義父が倒れます。もうこのあたりになりますと泣かせることを目的にしたような映画づくりになってきますのでもう目が曇って(笑)内容をよく覚えていません。
入院した義父は会いに来たいという美紀の願いを聞き入れません。弱々しく病床につく自分を見せなくないというのです。
その気持ちは理解できなくはありませんが、そこまで言うだけの美紀との関係がそれまでに描かれていませんのでかなり違和感はあります。とにかく、それでもやっと会うことを受け入れた義父は、美紀と奈々恵が見舞いにきた時、病室のベッドは片付けられ(あり得ないよね)本人はスーツに着替えてしっかりと立ってふたりを迎えるのです。

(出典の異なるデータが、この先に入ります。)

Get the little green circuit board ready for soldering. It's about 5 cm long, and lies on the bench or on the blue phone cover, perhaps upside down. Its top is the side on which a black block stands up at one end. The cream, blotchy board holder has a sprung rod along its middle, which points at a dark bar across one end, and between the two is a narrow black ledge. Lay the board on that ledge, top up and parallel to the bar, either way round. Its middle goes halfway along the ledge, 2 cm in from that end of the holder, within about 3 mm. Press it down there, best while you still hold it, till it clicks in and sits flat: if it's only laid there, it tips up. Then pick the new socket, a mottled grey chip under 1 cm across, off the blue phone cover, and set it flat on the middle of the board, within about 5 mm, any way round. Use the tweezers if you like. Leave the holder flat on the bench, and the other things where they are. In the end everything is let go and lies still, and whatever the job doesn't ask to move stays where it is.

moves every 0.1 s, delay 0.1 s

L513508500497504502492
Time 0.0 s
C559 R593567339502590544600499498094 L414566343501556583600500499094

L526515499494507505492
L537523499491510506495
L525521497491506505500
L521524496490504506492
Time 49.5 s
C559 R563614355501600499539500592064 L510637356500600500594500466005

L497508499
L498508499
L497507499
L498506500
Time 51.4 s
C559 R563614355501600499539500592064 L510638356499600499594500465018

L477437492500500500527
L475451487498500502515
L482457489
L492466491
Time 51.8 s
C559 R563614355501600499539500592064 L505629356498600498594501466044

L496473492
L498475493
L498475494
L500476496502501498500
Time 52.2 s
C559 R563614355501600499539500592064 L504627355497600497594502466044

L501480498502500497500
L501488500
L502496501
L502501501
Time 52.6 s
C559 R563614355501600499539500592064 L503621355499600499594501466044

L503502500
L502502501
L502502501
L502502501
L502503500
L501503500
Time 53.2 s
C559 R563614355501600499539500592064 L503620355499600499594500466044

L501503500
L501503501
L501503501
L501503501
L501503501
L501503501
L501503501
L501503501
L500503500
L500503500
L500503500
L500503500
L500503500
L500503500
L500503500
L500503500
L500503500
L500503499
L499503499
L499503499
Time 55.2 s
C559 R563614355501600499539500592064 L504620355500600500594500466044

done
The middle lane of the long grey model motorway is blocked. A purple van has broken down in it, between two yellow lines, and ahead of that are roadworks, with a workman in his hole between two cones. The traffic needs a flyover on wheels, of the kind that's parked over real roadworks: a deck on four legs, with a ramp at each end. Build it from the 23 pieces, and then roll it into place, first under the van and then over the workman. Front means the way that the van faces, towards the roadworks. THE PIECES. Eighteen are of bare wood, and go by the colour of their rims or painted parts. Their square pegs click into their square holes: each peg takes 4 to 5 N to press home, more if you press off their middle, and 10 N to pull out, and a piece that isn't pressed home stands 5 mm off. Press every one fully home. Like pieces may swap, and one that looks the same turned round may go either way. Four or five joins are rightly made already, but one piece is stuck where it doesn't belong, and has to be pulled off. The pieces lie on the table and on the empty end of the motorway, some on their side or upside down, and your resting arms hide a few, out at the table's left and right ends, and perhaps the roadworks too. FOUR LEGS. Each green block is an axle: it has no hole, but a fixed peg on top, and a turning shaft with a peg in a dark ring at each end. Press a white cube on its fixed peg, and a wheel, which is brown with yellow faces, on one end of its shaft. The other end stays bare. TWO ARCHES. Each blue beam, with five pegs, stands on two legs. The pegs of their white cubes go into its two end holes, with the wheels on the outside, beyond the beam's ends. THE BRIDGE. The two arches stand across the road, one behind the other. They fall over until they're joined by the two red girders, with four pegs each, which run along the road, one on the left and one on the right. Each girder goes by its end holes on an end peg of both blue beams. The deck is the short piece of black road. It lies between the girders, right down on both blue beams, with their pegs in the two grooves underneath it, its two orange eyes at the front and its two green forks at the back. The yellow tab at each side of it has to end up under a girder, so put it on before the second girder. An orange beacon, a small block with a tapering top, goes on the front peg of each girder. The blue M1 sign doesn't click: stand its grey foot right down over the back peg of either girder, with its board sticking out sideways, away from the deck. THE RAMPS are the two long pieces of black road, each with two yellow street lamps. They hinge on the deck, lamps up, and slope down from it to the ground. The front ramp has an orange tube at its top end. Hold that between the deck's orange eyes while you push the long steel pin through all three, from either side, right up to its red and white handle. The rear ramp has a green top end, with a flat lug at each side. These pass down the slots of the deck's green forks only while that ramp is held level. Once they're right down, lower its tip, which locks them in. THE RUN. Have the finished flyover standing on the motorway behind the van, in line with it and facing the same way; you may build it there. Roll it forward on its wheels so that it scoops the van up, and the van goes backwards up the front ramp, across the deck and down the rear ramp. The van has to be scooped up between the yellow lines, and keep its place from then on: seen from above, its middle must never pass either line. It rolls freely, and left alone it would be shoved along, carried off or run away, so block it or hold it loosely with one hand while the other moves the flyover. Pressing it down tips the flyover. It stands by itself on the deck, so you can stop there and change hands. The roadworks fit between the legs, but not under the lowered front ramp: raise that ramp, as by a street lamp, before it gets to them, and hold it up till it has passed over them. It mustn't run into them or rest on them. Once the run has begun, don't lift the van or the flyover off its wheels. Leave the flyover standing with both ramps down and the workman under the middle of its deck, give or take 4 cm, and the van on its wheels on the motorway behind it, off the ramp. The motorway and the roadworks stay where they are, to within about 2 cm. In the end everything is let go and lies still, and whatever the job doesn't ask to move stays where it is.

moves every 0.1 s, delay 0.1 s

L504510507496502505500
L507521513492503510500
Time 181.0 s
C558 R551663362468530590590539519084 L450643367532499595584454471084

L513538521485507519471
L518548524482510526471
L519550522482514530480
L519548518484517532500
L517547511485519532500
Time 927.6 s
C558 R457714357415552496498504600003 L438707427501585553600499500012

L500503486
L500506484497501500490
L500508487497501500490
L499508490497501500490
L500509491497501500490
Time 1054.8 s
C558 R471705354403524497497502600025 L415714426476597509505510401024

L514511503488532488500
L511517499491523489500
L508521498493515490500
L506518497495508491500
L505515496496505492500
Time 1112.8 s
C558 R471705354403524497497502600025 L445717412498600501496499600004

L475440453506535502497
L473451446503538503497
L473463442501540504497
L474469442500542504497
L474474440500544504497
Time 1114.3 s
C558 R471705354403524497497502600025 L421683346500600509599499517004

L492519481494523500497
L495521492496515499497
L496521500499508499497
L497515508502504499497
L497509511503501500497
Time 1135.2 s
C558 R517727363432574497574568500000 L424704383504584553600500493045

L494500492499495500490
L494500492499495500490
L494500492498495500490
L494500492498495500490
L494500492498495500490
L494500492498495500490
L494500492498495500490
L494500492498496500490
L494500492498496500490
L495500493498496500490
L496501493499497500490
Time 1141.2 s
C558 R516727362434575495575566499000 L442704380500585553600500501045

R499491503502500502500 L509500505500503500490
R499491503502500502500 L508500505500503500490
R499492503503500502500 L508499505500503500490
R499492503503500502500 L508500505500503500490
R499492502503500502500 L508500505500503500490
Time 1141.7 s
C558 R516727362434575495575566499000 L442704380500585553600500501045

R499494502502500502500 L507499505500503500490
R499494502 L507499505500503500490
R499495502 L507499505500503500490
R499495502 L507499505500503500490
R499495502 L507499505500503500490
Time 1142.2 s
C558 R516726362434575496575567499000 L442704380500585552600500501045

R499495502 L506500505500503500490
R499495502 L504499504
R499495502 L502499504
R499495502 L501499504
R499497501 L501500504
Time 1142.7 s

いくらなんでもやり過ぎですが、まあそういう映画ということでしょう。
義父は奈々絵に美紀と健一くんを頼むと言い残して、いやいや死んでいません(ペコリ)。このシーンでは結局、義父たち祖父母、その息子夫婦、そして健一、奈々恵、美紀の新しい家族がにこやかに家族写真風に並ぶカットで終えていたと記憶しています。
そしてラストは美紀があの赤いラインをなぞり、つまり実の母朋子を感じつつ、健一、美紀、そして奈々恵という新しい家族で生きていくというまとめ方で終えていました。
タイトルの「ステップ」はステップファザー、ステップマザーのステップということでした。
ということで、こうした家族主義的感動映画が、シングルファーザーであれシングルマザーであれ、現在では特別でもなんでもないそうしたそれぞれの生き方に対して精神的なプレッシャーをかけることになるのではないかと(私は)危惧します。
それに、ひねくれものの眼からしますと家族の描き方自体に家父長制が感じられて嫌ですね。